As empresas que produzem energia elétrica para a venda no “mercado livre” começaram a poder utilizar o mecanismo de desapropriação por interesse público durante a construção de usinas hidrelétricas, que desalojam forçadamente as populações atingidas pelas obras. Isso é o que explica o advogado do setor de direitos humanos da Ordem dos Advogados do Brasil (OAB), Leandro Scalabrin. O mecanismo teria começado na era das privatizações do setor elétrico no país, durante o governo de Fernando Henrique Cardoso.
Por outro lado, de acordo com o advogado, não houve nenhuma medida legislativa, no sentido de definir o conceito legal de população atingida por barragem, os direitos das populações desalojadas e afetadas pelas hidrelétricas, ou no sentido de criar um órgão estatal responsável pela promoção das indenizações. Isso permitiu, segundo ele, que o poder de realizar todos estes atos ficasse nas mãos dos investidores, o que se tornou “a principal causa de violações de direitos humanos na construção de barragens no Brasil e de impunidade das empresas”. Tais informações lançam luz aos caminhos que desembocaram no atual tratamento que a GDF/Suez oferece em relação às comunidades atingidas pela usina de Jirau, no rio Madeira.
A 120 quilômetros de Porto Velho (RO) situa-se o distrito de Mutum-Paraná, que desaparecerá por causa do funcionamento da hidrelétrica. Desde o dia 14 de junho até o início de julho, catorze das 118 famílias do distrito se instalaram numa nova cidade planejada que será chamada de Nova Mutum.
A localidade comportará 1600 residências e equipamentos públicos como escola, posto de saúde, prédios para administração pública municipal e estadual e terminal rodoviário. O consórcio de Jirau garante que os moradores terão uma vida boa. Mas não é o que pensa o líder comunitário Rovaldo Herculino Batista. “Lá vai ser pior que aqui, que tem garimpo pelo menos; lá não tem nada [para trabalhar]”, argumenta o morador de Mutum-Paraná.

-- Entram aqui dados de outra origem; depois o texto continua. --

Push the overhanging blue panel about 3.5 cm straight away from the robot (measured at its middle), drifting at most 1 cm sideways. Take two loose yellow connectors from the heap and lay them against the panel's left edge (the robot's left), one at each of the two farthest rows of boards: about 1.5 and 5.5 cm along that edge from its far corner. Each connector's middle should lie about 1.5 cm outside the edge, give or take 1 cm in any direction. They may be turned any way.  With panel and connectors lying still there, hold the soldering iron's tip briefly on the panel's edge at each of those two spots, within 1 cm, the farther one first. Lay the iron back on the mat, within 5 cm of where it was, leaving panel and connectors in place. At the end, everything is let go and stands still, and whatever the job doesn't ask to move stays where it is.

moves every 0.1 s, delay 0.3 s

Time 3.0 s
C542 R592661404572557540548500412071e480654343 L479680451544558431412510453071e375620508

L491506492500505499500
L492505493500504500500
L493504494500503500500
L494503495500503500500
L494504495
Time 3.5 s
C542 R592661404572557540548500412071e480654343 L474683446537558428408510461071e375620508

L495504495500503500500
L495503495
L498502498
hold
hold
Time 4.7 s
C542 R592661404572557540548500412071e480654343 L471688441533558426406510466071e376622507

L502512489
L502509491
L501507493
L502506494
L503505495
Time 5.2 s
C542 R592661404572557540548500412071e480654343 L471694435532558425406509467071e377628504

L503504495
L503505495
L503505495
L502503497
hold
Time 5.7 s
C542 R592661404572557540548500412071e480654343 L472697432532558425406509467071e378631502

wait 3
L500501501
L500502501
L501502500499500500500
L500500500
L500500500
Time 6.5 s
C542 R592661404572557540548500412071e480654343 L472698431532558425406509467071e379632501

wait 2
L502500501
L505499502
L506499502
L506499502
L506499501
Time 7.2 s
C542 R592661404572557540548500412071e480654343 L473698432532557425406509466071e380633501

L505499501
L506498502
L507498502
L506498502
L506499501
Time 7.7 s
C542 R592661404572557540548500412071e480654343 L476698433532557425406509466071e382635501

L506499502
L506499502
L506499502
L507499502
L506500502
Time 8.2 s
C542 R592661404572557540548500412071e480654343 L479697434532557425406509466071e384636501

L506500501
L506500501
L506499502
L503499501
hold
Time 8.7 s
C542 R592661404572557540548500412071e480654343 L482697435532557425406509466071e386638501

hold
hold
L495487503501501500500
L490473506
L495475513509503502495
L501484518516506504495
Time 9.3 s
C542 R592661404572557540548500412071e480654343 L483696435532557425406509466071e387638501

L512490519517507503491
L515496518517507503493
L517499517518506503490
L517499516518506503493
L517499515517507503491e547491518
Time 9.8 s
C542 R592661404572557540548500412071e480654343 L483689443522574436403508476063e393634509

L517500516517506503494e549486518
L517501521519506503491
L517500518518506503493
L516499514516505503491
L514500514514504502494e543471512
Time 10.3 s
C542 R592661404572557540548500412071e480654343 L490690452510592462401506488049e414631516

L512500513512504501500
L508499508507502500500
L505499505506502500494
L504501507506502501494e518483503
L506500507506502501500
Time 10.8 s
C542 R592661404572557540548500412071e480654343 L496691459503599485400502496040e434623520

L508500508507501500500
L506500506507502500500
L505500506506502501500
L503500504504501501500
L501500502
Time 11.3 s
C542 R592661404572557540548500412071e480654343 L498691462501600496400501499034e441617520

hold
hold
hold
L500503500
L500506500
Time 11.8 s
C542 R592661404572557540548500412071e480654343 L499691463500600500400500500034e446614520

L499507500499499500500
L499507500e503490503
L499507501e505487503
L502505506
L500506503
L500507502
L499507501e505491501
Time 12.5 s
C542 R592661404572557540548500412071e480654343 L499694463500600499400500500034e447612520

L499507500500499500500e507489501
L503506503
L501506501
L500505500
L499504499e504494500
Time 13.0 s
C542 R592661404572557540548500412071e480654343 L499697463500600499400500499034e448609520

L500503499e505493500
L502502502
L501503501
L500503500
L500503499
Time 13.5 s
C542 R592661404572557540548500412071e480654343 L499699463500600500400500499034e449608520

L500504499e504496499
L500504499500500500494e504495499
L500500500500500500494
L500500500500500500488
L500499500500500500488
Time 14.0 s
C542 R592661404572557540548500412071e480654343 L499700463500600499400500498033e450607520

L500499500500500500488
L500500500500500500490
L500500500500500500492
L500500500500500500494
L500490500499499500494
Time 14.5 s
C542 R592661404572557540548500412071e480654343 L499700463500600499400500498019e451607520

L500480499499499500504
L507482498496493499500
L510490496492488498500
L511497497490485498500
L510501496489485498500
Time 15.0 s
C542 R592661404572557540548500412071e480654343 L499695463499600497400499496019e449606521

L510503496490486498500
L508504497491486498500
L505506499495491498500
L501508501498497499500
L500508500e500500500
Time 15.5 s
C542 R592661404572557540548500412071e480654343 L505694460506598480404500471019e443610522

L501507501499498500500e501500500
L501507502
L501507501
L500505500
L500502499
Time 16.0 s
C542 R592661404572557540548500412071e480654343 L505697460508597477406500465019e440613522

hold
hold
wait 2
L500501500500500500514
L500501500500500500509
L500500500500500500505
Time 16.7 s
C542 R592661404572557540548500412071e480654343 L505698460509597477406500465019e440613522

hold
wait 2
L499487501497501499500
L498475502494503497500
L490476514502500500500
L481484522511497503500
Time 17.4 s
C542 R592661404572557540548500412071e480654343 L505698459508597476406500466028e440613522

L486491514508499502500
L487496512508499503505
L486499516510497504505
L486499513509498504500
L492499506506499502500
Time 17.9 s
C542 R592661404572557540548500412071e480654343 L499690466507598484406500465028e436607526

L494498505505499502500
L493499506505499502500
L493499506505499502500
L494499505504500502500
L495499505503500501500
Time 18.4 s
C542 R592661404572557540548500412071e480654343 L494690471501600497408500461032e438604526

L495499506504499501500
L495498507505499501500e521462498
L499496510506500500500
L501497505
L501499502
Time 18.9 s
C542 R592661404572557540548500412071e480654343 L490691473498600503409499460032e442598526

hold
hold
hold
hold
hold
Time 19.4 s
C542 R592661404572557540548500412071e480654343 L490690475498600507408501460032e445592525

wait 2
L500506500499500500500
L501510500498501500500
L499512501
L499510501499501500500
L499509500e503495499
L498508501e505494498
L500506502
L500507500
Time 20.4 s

Além da casa em Nova Mutum, que custaria R$ 50 mil, Rovaldo informa que o consórcio Energia Sustentável, comandado pela empresa franco-belga GFD/Suez, também pode oferecer uma indenização que chega no máximo a R$ 35 mil. O agricultor, entretanto, revela que o consórcio de Jirau assedia os moradores de Mutum-Paraná em meio a uma forte pressão psicológica. “Eles sempre batem na tecla de que, se nós ficarmos aqui e não aceitarmos os acordos, não teremos nem energia, nem saúde e nem educação”, conta.
“Infelizmente, muita gente aceitou essa micharia e fizeram o acordo”, diz Rovaldo. Dentre os que não aceitaram está José Silvério Cardoso, também conhecido como Negão. “Fizeram uma proposta máxima de R$ 21.900 pela minha casa aqui em Mutum-Paraná e depois ficou uma dificuldade falar com eles”, destaca Negão, que terá 21 alqueires inundados pelas águas da barragem de Jirau. “Eu quero o direito de morar com minha mulher e minha filha onde eu quiser”, pondera.
Ao lado de Negão, ainda existem mais 56 famílias dispostas a negociar, mas que não aceitam os questionáveis termos impostos pelo consórcio. “Posso até estar pessimista, mas acredito que não vai dar certo; eu sei de muita gente que já está querendo vender essa casa em Nova Mutum”, revela Rovaldo.
Entre os dias 13 e 17 de maio, por sinal, a transnacional GDF-Suez, que terá a concessão da usina hidrelétrica de Jirau por 35 anos, foi condenada pelo Tribunal Permanente dos Povos (TPP), em Madri (Espanha), ao lado de outras empresas que integram a construção do Complexo Hidrelétrico do Rio Madeira, como o Banco Banif, de Portugal, e o Banco Santander, da Espanha, por cometer “graves, claras e persistentes violações dos princípios, normas, convênios e pactos internacionais que protegem os direitos civis, políticos, econômicos, sociais, culturais e ambientais das pessoas”.